To see a list of available GPU types, please refer to the View available resources section.

The gpu GRES is used to request exclusive access to GPUs11. This is not recommended unless your workload can make efficient use of the entire GPU. If you are unsure, please use the shard GRES instead. To request for gpu, use the --gres gpu[:type]:<number_of_gpus> flag, where type is optional and can be used to specify a specific GPU type. Below are some examples:

# Request access to any available GPU
srun --gres gpu:1 --pty bash
 
# Request access to a whole RTX 3090 GPU
srun --gres gpu:rtx_3090:1 --pty bash

To see a list of available GPU types, please refer to the View available resources section.

Requesting multiple GRES

You can request multiple GRES by separating them with a comma. For example, to request 1 GiB of shard and 2 GiB of tmpdisk, you can run:

srun --gres shard:1024,tmpdisk:2048 --pty bash

CVMFS

CVMFS (CernVM File System)12 is a software distribution system that is widely adopted in the HPC community. It provides a way to distribute software to compute nodes without having to install them on the nodes themselves.
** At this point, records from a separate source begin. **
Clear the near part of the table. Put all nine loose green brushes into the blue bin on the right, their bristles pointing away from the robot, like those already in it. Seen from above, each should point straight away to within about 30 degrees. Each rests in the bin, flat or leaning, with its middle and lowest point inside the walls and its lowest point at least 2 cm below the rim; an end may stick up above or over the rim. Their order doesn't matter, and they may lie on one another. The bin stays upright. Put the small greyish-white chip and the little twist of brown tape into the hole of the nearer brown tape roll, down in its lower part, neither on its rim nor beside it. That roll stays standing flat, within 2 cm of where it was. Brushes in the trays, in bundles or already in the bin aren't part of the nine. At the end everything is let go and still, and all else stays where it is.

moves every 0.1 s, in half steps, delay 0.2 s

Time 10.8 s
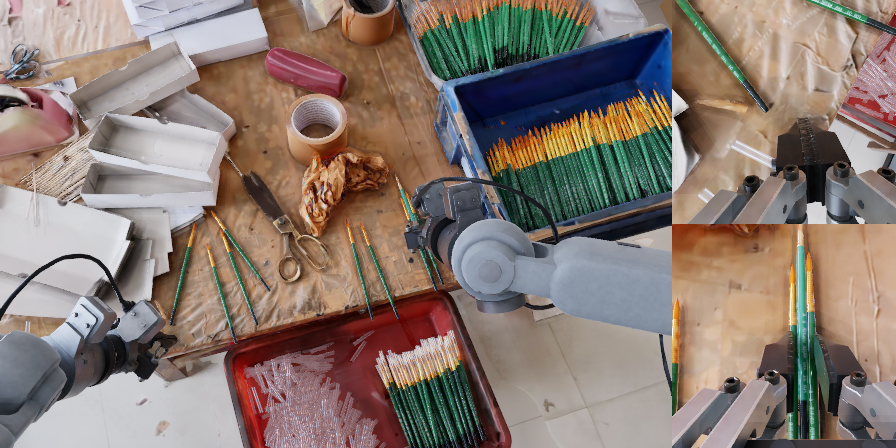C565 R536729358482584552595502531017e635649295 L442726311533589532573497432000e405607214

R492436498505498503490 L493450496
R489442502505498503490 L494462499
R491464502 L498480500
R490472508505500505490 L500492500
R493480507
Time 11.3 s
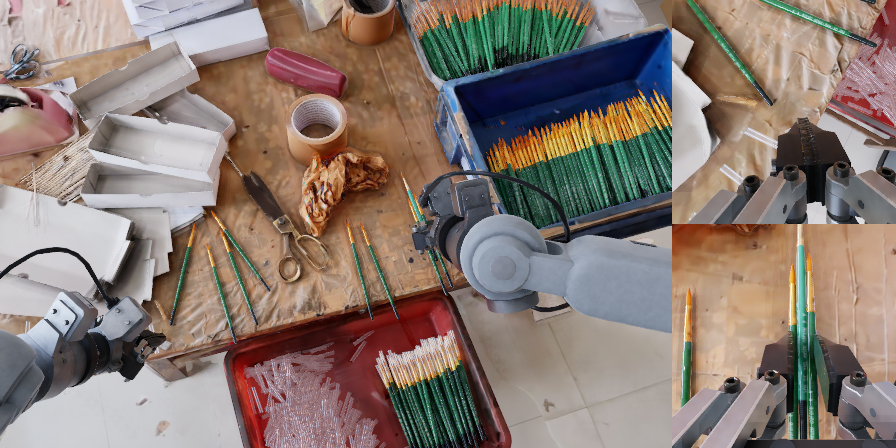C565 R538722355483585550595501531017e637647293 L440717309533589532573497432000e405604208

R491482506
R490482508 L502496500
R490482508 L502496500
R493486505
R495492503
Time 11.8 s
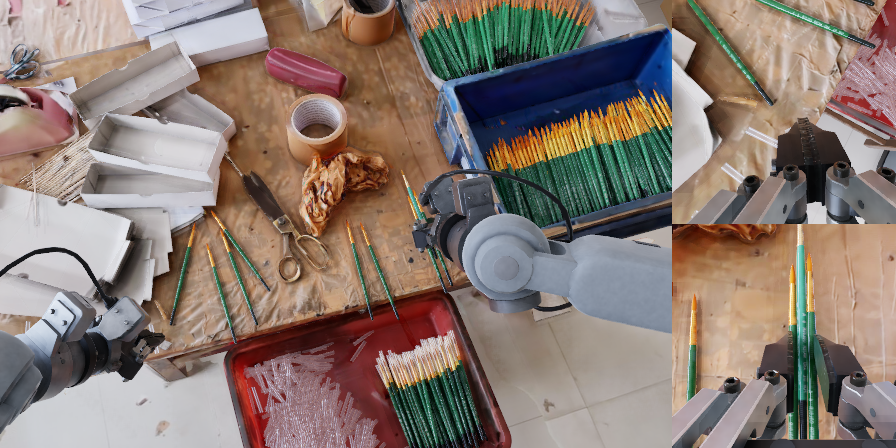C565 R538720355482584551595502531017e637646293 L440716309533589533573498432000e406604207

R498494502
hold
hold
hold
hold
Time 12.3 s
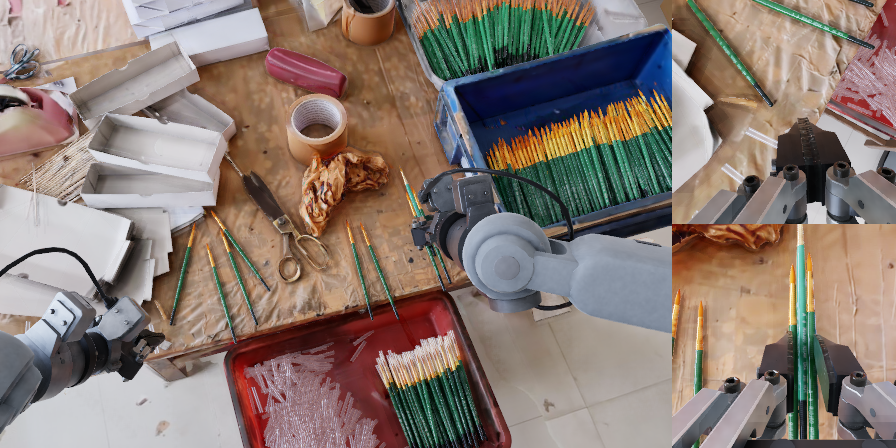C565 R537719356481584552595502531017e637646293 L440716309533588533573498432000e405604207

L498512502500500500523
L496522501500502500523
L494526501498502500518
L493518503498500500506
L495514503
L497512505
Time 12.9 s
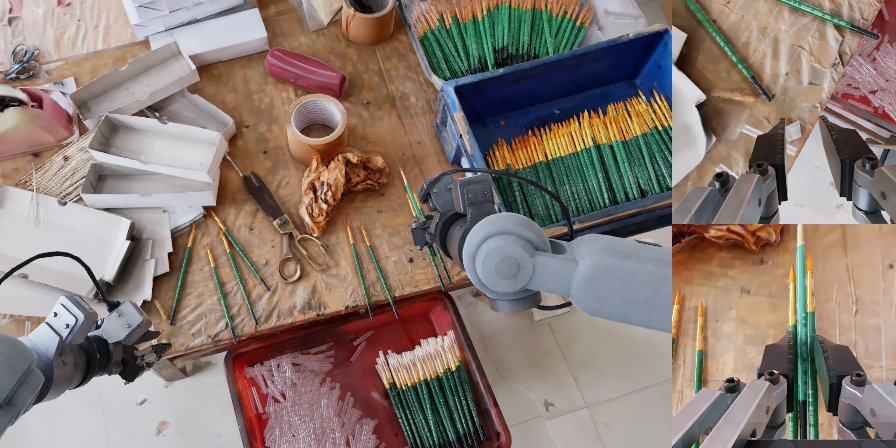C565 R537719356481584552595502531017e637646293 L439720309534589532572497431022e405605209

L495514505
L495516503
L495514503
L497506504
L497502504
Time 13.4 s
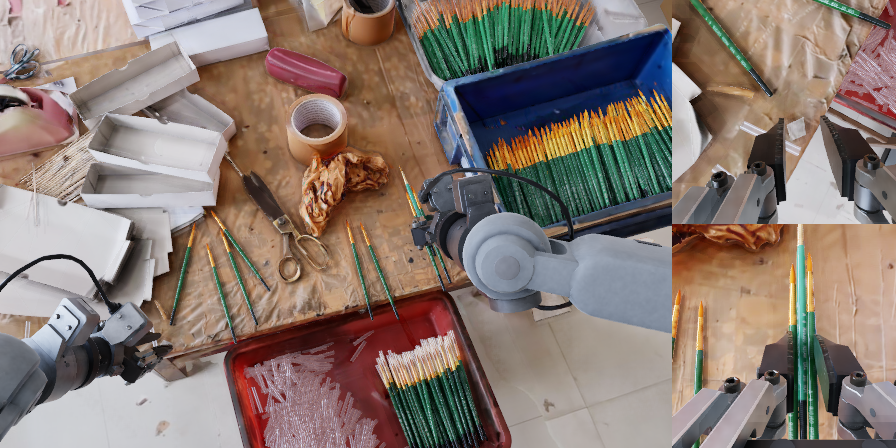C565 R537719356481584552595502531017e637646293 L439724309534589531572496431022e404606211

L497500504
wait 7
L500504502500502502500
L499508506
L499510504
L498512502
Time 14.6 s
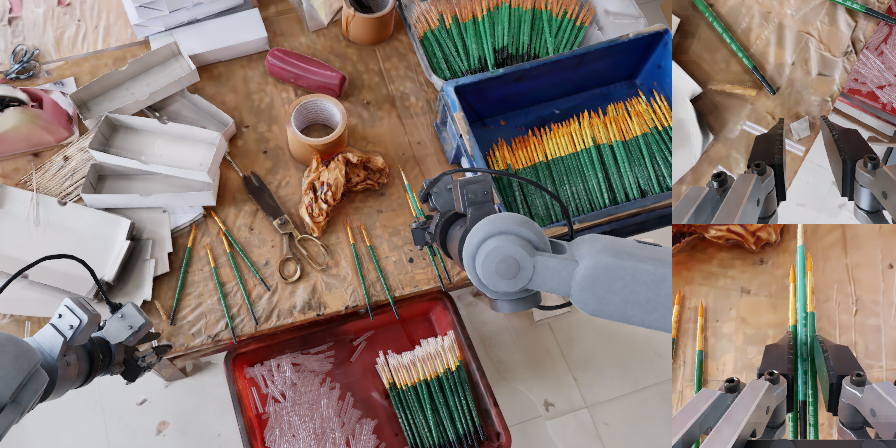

We make use of the Compute Canada CVMFS (opens in a new tab) to provide access to software available on Compute Canada clusters. For example, you can access CUDA by loading the appropriate module (see Using CUDA). A list of all availalbe modules can be found via the official documentation (opens in a new tab).

Troubleshooting

Invalid Account

You may encounter the following error when trying to submit a job:

srun: error: Unable to allocate resources: Invalid account or account/partition combination specified

This error usually occurs when your user does not have an associated account. You can verify this by running:

sacctmgr show user $(whoami)

If the output is empty (as shown below), then you do not have an associated account.

      User   Def Acct     Admin
---------- ---------- ---------

A common reason for this is that your WATcloud profile is not associated with a registered affiliation13. You can confirm this by requesting a copy of your profile using the Profile Editor and checking whether the general.affiliations field contains a registered affiliation. If your affiliation is not registered, please have your group lead fill out the registration form.

Footnotes

  1. https://slurm.schedmd.com/ (opens in a new tab)

  2. Some WATcloud-specific details include the available resources (e.g. how GPUs are requested using shard and gpu GRES), the temporary disk setup (requested using the tmpdisk GRES, mounted at /tmp), and software availability (e.g. docker rootless and Compute Canada CVMFS).

  3. The Compute Canada CVMFS (opens in a new tab) is mounted at /cvmfs/soft.computecanada.ca on the compute nodes. It provides access to a wide variety of software via Lmod modules (opens in a new tab).

  4. sbatch is used to submit batch jobs to the SLURM cluster. For a full list of SLURM directives for sbatch, see the sbatch documentation (opens in a new tab).

  5. squeue displays information about jobs in the queue. For a full list of formatting options, see the squeue documentation (opens in a new tab).

  6. sacct displays accounting data for jobs and job steps. For more information, see the sacct documentation (opens in a new tab).

  7. For more information on viewing available resources, see the View available resources section.

  8. https://slurm.schedmd.com/gres.html (opens in a new tab)

  9. https://slurm.schedmd.com/job_container_tmpfs.html (opens in a new tab)

  10. Note that size_in_MiB must not exceed the amount of VRAM on a single GPU (can be determined by dividing the amount of shard available on a node by the number of GPUs on that node). If you require more VRAM than a single GPU can provide, please use the --gres gpu flag instead (see below).

  11. For more information on GPU management, please refer to the GPU Management (opens in a new tab) SLURM documentation.

  12. https://cvmfs.readthedocs.io/en/stable/ (opens in a new tab)

  13. Registered affiliations are distinct from "legacy" affiliations14. More information about registered affiliations can be found here.

  14. Legacy affiliations have the prefix [Legacy]. We don't have sufficient information from these affiliations to support them in the SLURM environment.